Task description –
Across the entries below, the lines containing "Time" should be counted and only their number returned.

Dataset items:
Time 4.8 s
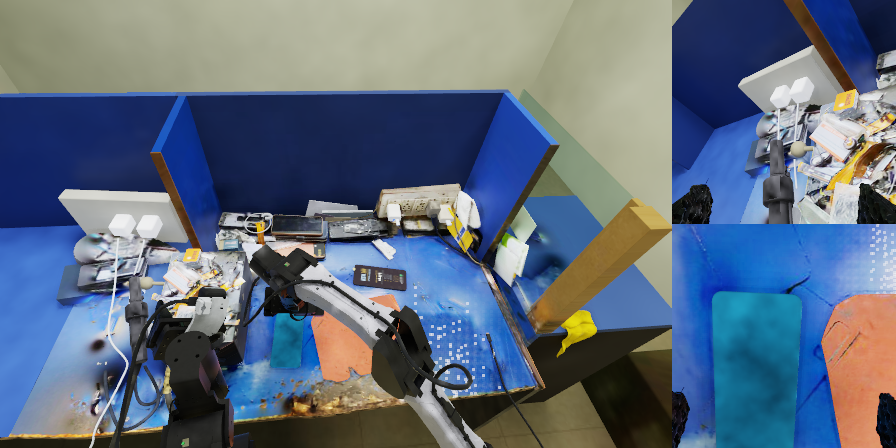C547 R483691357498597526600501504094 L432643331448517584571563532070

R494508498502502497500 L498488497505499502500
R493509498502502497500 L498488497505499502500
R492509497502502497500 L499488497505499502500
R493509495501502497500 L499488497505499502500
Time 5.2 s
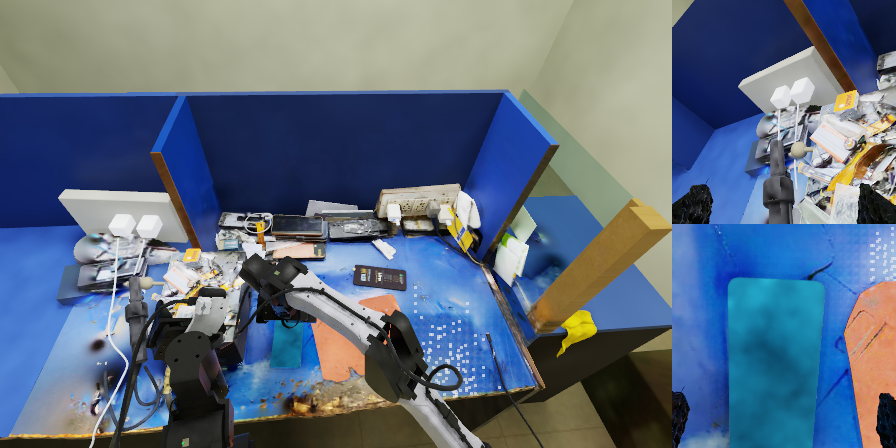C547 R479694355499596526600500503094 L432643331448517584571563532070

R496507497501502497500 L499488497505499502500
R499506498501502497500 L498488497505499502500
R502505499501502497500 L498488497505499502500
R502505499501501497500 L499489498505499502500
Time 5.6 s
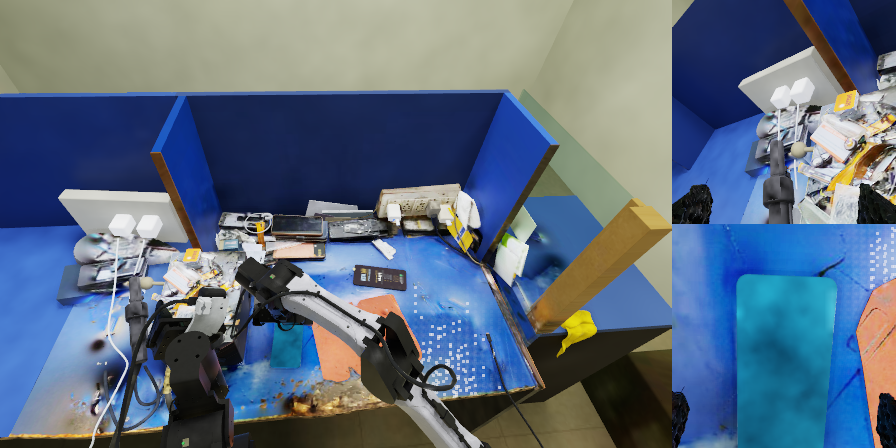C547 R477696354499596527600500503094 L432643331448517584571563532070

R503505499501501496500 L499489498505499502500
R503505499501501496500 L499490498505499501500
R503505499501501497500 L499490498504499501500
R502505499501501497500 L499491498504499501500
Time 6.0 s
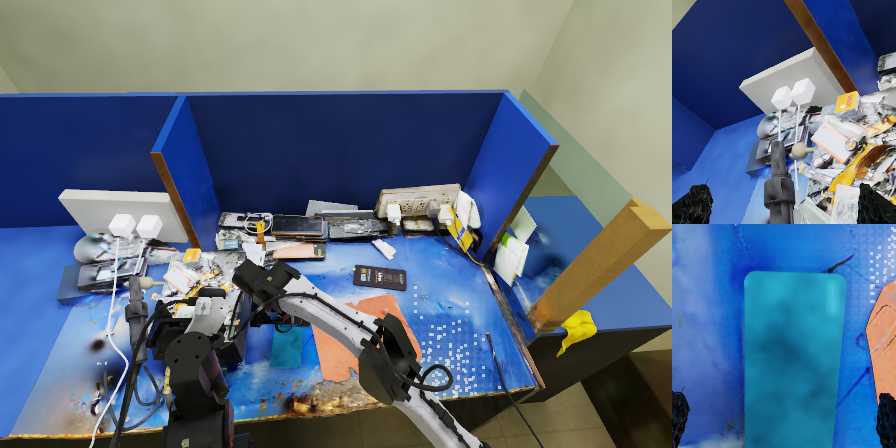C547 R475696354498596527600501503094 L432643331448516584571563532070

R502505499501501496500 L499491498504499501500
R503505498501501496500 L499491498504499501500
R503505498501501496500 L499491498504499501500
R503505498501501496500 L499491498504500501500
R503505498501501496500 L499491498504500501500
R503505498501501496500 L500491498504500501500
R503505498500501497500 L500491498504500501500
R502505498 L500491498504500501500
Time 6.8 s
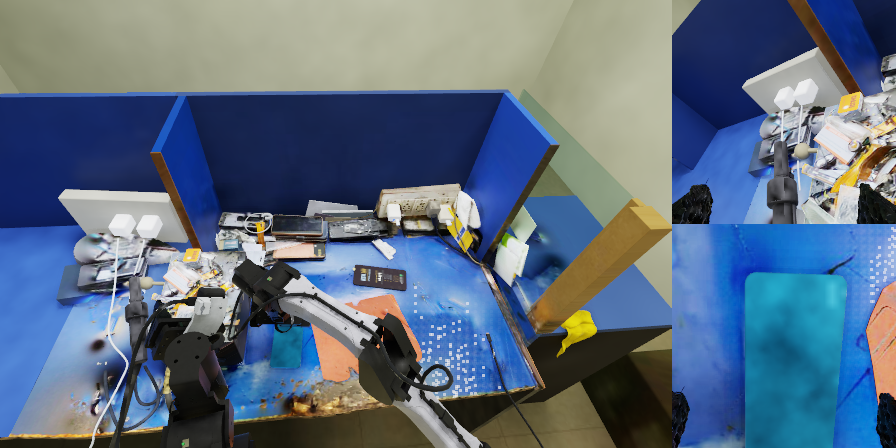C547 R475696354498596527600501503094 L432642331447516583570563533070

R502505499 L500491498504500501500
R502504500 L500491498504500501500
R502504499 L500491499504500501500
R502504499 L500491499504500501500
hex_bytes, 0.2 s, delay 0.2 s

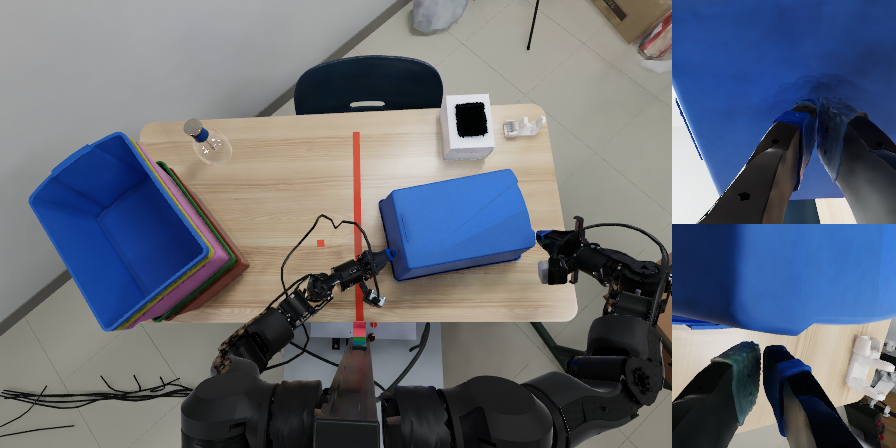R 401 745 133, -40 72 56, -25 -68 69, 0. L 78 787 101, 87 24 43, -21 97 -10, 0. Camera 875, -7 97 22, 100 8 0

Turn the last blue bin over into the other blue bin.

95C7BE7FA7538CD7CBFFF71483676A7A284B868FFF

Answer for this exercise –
5